Just added four commits. Broadly:

  • incorporated changes by Mathias which make dataflow ArgumentPosition/ParameterPosition and ReturnKind no longer depend on Node. This was referred to in the PR description above as "pre-requisites", and we expect to need it here soon.
  • fixed the issue with missing TReturnKinds in one of the tests.
  • tried to document a few things better.

@MathiasVP I'd like your opinion on the last commit in particular, which modifies TReturnKind again. I think this is what I want but I'm not entirely confident with the predicates it's built atop, nor whether using Function.getUnspecifiedType() (even via Ssa::Function) is OK in data flow. If it's not, I suppose I could create an SSA wrapper / abstraction for what I need?

geoffw0 avatar Feb 01 '24 17:02 geoffw0

@MathiasVP I'd like your opinion on the last commit in particular, which modifies TReturnKind again. I think this is what I want but I'm not entirely confident with the predicates it's built atop, nor whether using Function.getUnspecifiedType() (even via Ssa::Function) is OK in data flow. If it's not, I suppose I could create an SSA wrapper / abstraction for what I need?

Thanks for pushing forward with this, Geoffrey! I've left some comments now about the last commit. If anything isn't clear please do speak out.

MathiasVP avatar Feb 01 '24 18:02 MathiasVP

Just pushed 7 commits, implementing summary flow. Only a couple of FlowSummaryNode types work at the moment, as the new test shows, and that's a problem I haven't figured out yet. It's very difficult to debug. It could have something to do with any of the spread of TODOs in the work at the moment now that I look at it again.

Next I'm going to try and address some more of the existing PR comments (above).

geoffw0 avatar Feb 20 '24 14:02 geoffw0

Just pushed an implementation of SummaryOutNode, and I'm finally happy with the state of the FlowSummaryNode class / test overall.

The major feature that's left is indirection support, and that will fix a lot (not all) of the missing results in tests. I guess I'll make a couple of proposals for the syntax for that and get a discussion going.

I think all of the test cases involving taint flow to the qualifier ("self") fail as well, let me know if you have any idea what might be missing / broken there. Actually it might just be that I've forgotten to finish one of the things on the TODO list you sent me a few weeks ago ... I'll check through that tomorrow as well.

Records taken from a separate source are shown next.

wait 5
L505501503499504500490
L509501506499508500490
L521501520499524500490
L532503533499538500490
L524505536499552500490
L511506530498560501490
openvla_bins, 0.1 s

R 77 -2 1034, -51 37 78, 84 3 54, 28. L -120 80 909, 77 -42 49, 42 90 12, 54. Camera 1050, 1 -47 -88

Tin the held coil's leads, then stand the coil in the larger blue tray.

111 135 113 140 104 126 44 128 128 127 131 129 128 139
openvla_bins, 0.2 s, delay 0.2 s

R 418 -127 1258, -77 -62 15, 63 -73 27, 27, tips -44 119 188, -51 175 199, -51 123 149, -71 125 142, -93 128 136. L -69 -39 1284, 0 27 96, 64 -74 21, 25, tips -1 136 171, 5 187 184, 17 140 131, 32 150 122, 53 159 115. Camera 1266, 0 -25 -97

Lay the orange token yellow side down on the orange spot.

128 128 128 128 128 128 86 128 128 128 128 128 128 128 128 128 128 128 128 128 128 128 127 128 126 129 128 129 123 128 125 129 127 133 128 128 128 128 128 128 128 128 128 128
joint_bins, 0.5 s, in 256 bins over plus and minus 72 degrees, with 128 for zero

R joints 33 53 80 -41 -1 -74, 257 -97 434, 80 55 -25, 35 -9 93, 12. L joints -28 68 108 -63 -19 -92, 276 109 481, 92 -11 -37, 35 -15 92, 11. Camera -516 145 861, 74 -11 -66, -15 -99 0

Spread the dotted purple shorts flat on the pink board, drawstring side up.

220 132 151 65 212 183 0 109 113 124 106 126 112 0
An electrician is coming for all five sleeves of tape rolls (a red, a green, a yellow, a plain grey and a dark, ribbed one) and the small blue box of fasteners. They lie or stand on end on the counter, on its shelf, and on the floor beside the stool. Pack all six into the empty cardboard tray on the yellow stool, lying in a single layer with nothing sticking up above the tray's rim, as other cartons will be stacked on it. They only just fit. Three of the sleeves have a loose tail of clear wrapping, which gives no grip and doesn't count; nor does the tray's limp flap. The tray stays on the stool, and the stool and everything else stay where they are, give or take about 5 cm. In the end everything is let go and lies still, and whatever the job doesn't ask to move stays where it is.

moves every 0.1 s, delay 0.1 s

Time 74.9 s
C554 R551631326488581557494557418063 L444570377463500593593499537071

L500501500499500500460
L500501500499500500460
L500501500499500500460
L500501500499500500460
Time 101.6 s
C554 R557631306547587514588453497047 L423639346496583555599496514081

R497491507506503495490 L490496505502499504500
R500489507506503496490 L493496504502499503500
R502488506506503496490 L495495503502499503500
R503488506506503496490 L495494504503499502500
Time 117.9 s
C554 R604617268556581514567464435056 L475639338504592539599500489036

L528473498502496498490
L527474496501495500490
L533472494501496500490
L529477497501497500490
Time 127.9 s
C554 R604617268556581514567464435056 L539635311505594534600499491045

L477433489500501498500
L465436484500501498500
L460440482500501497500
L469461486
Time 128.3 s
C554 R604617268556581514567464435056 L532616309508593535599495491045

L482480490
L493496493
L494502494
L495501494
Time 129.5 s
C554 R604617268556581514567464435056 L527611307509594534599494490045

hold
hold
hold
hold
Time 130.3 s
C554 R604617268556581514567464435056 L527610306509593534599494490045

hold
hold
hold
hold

geoffw0 avatar Mar 05 '24 17:03 geoffw0

I've just pushed two commits that add some more test cases, then fix the issue where argument -1 was the qualifier address, rather than the qualifier object, by adding the indirection value. However this has uncovered another issue - summaries have stopped working in some cases where the qualifier is a temporary object. I believe this may be an inconsistency in that we get the qualifier object in these cases rather than the qualifier address (so specifying 1 level of indirection breaks flow instead of fixing it). I'm not sure where that's coming from, my guess is that one of our inputs to the MAD library is slightly off.

geoffw0 avatar Mar 12 '24 18:03 geoffw0

I'm not sure where that's coming from, my guess is that one of our inputs to the MAD library is slightly off

It may also be possible that this is a problem in our dataflow node <> expression mapping (and thus unrelated to MaD). I can investigate that tomorrow.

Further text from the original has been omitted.